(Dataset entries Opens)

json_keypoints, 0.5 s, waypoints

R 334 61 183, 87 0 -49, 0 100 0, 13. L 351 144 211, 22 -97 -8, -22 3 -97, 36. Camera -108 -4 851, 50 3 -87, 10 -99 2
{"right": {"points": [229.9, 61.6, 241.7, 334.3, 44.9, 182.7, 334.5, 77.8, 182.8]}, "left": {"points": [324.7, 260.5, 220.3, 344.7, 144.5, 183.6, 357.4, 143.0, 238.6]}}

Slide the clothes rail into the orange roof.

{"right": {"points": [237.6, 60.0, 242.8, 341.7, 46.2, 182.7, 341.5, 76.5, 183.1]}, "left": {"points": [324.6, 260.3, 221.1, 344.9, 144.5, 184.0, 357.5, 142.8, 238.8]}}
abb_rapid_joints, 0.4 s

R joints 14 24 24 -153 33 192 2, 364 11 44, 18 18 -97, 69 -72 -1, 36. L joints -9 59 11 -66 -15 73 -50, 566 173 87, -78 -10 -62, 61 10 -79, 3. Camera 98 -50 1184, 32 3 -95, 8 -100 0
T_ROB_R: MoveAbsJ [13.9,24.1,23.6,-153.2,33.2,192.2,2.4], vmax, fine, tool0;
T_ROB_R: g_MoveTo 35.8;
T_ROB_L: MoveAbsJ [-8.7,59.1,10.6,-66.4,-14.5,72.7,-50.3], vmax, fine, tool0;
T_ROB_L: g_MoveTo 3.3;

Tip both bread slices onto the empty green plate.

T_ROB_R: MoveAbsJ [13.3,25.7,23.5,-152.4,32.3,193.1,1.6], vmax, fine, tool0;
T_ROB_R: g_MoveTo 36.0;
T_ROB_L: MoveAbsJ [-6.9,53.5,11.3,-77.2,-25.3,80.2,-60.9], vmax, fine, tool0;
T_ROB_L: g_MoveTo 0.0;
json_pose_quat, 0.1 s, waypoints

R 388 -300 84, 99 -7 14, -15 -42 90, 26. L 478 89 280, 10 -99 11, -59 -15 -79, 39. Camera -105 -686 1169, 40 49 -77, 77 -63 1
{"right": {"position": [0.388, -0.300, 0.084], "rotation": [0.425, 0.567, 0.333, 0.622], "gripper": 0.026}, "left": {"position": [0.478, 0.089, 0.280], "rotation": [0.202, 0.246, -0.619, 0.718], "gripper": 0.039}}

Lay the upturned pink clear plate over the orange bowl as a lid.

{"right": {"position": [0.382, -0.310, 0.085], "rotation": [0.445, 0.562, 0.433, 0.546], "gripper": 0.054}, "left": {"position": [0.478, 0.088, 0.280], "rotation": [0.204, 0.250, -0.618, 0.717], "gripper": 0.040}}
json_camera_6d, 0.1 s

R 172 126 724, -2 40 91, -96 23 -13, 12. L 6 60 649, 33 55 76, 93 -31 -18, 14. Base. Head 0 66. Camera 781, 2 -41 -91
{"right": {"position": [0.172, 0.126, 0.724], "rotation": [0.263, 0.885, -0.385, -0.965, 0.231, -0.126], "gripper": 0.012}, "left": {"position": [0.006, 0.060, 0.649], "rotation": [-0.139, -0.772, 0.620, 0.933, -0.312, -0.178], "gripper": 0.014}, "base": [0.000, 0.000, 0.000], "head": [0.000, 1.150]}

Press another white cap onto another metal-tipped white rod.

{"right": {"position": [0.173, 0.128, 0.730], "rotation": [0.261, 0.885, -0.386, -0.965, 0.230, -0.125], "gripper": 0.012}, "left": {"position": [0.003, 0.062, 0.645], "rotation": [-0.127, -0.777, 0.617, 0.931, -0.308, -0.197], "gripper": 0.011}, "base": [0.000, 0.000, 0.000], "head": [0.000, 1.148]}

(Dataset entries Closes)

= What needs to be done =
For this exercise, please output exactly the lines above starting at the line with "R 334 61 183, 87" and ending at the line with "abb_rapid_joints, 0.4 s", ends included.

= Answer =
R 334 61 183, 87 0 -49, 0 100 0, 13. L 351 144 211, 22 -97 -8, -22 3 -97, 36. Camera -108 -4 851, 50 3 -87, 10 -99 2
{"right": {"points": [229.9, 61.6, 241.7, 334.3, 44.9, 182.7, 334.5, 77.8, 182.8]}, "left": {"points": [324.7, 260.5, 220.3, 344.7, 144.5, 183.6, 357.4, 143.0, 238.6]}}

Slide the clothes rail into the orange roof.

{"right": {"points": [237.6, 60.0, 242.8, 341.7, 46.2, 182.7, 341.5, 76.5, 183.1]}, "left": {"points": [324.6, 260.3, 221.1, 344.9, 144.5, 184.0, 357.5, 142.8, 238.8]}}
abb_rapid_joints, 0.4 s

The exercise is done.